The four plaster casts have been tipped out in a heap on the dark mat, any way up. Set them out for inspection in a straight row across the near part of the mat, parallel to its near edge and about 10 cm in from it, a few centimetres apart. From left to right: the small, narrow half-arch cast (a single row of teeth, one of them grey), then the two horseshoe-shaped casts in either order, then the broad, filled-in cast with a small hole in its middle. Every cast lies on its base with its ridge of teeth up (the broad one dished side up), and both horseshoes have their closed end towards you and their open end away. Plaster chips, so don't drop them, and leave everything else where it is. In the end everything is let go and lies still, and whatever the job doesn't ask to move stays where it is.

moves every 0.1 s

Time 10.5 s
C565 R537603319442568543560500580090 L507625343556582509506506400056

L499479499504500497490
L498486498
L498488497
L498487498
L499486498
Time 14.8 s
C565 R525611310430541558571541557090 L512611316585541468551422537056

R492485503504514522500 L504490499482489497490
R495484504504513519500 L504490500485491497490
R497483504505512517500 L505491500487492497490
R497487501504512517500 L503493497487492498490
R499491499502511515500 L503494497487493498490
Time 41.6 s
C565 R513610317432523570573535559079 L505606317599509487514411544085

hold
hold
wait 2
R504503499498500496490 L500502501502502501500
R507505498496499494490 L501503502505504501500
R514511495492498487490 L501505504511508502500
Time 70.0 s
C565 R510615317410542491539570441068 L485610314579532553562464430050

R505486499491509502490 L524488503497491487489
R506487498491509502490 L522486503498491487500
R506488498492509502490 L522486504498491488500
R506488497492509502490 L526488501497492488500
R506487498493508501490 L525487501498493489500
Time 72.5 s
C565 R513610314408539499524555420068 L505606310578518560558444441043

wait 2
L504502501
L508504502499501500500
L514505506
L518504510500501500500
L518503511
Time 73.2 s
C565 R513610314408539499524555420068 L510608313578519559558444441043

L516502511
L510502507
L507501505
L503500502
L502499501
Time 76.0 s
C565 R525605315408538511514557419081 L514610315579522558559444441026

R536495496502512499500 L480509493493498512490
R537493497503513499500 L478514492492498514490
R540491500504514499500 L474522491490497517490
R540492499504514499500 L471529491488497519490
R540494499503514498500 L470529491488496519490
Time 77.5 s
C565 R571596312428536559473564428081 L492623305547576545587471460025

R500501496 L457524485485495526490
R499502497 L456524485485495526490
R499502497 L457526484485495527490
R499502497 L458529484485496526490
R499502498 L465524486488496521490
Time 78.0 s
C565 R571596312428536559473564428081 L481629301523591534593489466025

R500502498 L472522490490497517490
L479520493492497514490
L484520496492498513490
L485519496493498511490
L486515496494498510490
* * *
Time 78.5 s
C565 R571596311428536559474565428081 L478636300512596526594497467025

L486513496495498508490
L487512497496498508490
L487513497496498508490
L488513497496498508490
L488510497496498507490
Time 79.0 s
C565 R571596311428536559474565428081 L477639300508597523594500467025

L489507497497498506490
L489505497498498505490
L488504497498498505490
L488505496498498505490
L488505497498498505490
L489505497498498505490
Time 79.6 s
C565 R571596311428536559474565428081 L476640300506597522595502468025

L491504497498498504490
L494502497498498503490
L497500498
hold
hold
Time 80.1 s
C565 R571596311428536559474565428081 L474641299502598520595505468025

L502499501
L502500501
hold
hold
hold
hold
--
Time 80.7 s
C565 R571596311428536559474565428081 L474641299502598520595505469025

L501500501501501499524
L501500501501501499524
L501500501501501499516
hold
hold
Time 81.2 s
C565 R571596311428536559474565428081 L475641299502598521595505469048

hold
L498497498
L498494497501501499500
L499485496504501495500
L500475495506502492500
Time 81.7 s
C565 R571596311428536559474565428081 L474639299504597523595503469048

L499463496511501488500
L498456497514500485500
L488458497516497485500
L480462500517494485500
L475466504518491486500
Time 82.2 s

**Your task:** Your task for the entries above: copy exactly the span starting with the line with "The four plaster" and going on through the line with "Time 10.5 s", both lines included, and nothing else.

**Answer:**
The four plaster casts have been tipped out in a heap on the dark mat, any way up. Set them out for inspection in a straight row across the near part of the mat, parallel to its near edge and about 10 cm in from it, a few centimetres apart. From left to right: the small, narrow half-arch cast (a single row of teeth, one of them grey), then the two horseshoe-shaped casts in either order, then the broad, filled-in cast with a small hole in its middle. Every cast lies on its base with its ridge of teeth up (the broad one dished side up), and both horseshoes have their closed end towards you and their open end away. Plaster chips, so don't drop them, and leave everything else where it is. In the end everything is let go and lies still, and whatever the job doesn't ask to move stays where it is.

moves every 0.1 s

Time 10.5 s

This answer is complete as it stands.